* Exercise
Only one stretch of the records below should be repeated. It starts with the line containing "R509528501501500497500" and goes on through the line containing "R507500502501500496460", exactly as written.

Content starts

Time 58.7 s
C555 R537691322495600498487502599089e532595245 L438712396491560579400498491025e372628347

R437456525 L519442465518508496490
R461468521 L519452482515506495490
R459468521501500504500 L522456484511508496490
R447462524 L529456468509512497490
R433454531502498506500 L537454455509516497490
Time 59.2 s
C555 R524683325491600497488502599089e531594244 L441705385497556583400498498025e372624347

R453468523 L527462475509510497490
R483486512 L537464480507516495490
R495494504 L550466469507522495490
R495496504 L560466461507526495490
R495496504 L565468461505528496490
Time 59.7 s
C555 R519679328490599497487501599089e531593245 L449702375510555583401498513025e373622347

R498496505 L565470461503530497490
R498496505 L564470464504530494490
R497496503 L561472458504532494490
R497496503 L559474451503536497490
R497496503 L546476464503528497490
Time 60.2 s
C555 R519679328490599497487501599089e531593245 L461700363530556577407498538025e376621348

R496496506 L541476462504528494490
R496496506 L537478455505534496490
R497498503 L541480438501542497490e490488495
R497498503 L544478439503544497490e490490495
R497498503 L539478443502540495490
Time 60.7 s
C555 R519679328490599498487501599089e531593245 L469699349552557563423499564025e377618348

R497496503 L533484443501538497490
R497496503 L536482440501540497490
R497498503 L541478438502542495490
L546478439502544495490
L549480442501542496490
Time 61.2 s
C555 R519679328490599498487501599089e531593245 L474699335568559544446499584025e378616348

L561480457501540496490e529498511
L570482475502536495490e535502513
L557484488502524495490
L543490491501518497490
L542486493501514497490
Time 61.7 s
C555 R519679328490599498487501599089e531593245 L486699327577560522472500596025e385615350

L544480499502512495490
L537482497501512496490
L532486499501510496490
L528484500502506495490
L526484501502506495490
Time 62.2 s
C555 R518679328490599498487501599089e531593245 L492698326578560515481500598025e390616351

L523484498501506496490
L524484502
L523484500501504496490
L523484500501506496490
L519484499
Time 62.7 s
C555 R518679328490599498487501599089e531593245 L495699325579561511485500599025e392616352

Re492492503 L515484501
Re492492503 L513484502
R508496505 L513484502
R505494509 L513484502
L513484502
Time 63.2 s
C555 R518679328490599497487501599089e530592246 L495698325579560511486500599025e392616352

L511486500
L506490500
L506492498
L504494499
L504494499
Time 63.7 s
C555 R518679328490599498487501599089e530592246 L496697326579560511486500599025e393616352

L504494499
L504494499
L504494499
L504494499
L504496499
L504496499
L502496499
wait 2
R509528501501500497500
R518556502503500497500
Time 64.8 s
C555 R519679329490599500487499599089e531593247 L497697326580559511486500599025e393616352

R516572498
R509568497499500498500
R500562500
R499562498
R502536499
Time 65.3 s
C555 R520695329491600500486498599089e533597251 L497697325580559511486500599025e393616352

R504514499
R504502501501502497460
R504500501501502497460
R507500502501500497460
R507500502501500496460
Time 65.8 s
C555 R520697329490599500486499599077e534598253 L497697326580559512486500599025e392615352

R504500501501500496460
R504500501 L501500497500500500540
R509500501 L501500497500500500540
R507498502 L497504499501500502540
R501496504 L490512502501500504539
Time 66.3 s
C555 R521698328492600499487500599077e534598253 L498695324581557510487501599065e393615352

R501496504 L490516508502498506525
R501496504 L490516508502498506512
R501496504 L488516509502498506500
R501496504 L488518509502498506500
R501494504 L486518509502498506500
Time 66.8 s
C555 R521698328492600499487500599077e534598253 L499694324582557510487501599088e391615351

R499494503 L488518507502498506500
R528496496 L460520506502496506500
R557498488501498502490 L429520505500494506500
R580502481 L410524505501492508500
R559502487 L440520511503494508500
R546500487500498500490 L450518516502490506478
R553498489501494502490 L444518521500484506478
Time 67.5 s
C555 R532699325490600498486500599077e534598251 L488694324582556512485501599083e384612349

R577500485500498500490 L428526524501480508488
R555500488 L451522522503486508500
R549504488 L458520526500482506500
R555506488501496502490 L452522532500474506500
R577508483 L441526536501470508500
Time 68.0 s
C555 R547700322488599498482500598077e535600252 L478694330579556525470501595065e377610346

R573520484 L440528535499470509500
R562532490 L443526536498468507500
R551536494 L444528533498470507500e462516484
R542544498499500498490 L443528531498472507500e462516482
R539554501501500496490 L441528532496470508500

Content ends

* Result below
R509528501501500497500
R518556502503500497500
Time 64.8 s
C555 R519679329490599500487499599089e531593247 L497697326580559511486500599025e393616352

R516572498
R509568497499500498500
R500562500
R499562498
R502536499
Time 65.3 s
C555 R520695329491600500486498599089e533597251 L497697325580559511486500599025e393616352

R504514499
R504502501501502497460
R504500501501502497460
R507500502501500497460
R507500502501500496460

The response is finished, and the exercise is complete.